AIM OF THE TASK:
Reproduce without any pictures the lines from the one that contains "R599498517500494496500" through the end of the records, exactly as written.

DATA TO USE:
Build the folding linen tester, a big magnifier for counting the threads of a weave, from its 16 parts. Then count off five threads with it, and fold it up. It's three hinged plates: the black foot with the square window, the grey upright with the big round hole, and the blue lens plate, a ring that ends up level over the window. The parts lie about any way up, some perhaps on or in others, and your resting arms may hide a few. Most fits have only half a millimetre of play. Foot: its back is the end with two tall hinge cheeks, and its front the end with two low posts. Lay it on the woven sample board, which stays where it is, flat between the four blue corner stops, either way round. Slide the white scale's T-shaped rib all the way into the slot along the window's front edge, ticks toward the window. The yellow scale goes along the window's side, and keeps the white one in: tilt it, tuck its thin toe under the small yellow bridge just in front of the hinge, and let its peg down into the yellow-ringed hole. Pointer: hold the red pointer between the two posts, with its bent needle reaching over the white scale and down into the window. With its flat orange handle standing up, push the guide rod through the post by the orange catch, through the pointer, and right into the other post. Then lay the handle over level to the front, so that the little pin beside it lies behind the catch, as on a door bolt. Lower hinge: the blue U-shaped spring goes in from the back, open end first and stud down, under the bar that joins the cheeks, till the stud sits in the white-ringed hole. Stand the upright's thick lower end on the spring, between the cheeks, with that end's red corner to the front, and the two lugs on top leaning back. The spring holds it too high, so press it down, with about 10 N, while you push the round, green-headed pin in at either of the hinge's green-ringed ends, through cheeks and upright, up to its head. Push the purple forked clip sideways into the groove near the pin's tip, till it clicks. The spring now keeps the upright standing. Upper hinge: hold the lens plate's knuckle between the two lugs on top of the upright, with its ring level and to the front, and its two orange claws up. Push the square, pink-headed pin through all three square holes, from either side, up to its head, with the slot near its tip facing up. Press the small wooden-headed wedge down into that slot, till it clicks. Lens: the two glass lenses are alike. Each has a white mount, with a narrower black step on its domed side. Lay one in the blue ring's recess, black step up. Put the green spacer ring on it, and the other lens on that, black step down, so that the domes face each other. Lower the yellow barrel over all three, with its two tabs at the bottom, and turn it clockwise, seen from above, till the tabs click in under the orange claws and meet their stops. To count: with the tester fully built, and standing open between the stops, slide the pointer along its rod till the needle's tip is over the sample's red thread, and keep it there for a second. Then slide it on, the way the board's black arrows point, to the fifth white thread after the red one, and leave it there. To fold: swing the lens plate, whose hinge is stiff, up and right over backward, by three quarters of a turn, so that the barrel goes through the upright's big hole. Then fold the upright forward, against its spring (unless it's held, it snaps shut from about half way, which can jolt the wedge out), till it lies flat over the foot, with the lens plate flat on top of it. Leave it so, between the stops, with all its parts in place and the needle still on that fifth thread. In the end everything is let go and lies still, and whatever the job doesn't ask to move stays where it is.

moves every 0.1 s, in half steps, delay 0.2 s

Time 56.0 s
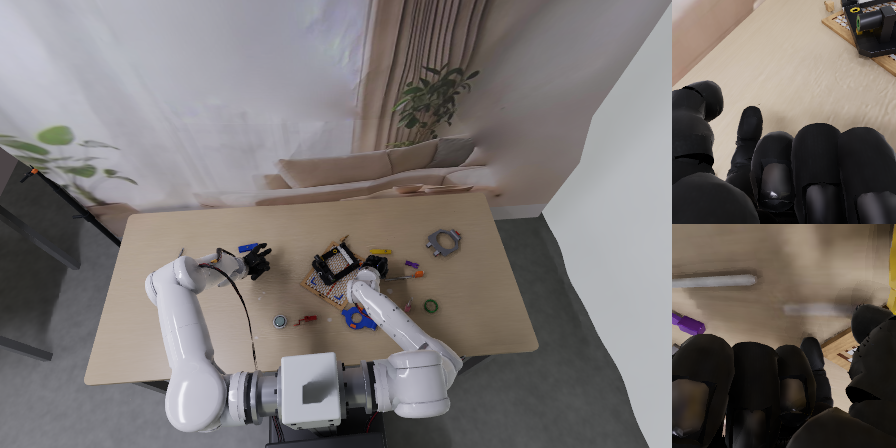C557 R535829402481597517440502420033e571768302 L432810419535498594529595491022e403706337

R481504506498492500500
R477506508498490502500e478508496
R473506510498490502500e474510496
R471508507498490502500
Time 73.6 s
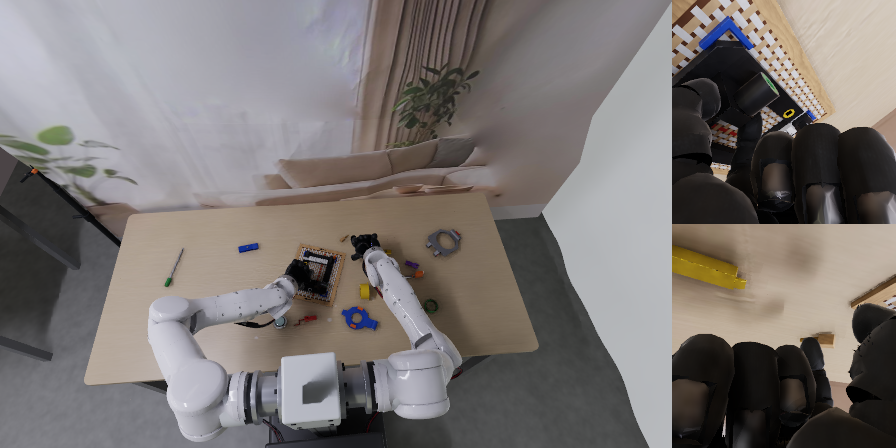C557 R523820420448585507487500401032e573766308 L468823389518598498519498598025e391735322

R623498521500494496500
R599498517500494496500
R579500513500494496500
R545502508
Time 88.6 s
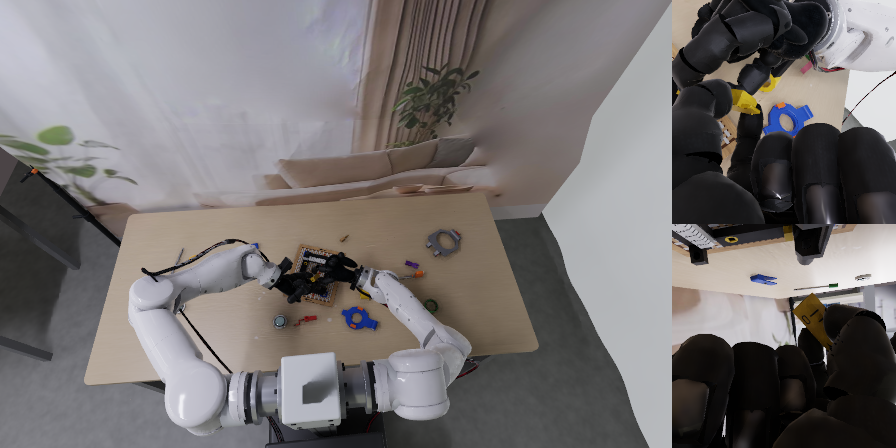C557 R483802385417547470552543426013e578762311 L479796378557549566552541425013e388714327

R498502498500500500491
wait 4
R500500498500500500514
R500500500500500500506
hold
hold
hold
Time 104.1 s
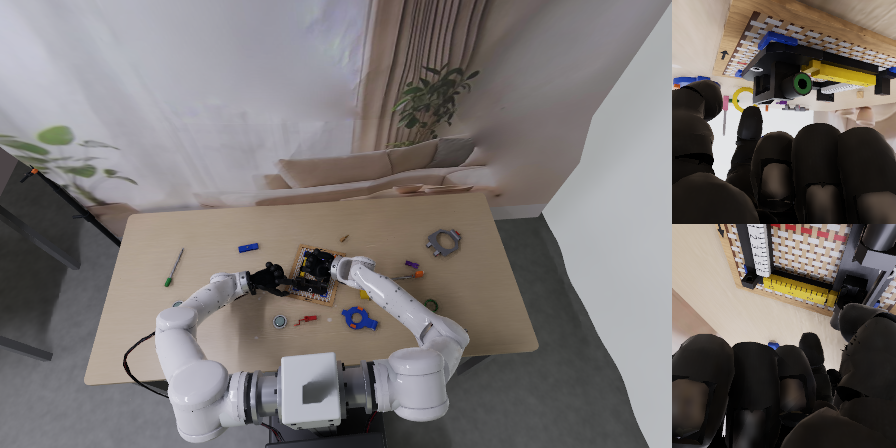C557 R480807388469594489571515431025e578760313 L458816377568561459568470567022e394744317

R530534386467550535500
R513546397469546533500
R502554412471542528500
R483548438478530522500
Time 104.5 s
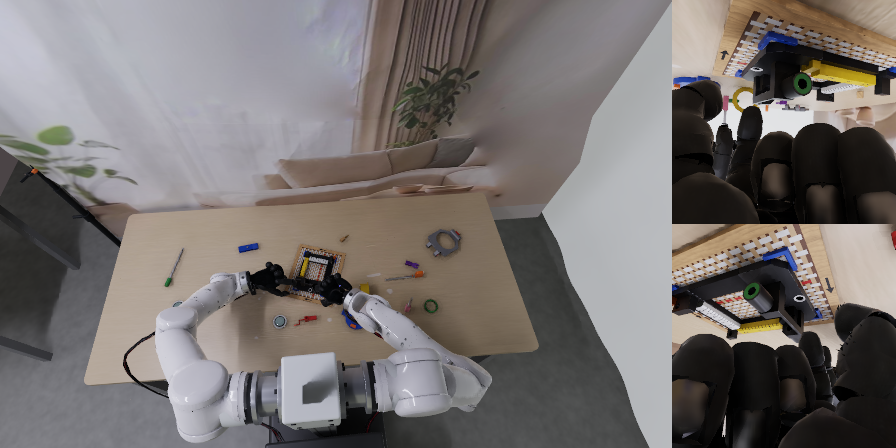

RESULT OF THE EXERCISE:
R599498517500494496500
R579500513500494496500
R545502508
Time 88.6 s
C557 R483802385417547470552543426013e578762311 L479796378557549566552541425013e388714327

R498502498500500500491
wait 4
R500500498500500500514
R500500500500500500506
hold
hold
hold
Time 104.1 s
C557 R480807388469594489571515431025e578760313 L458816377568561459568470567022e394744317

R530534386467550535500
R513546397469546533500
R502554412471542528500
R483548438478530522500
Time 104.5 s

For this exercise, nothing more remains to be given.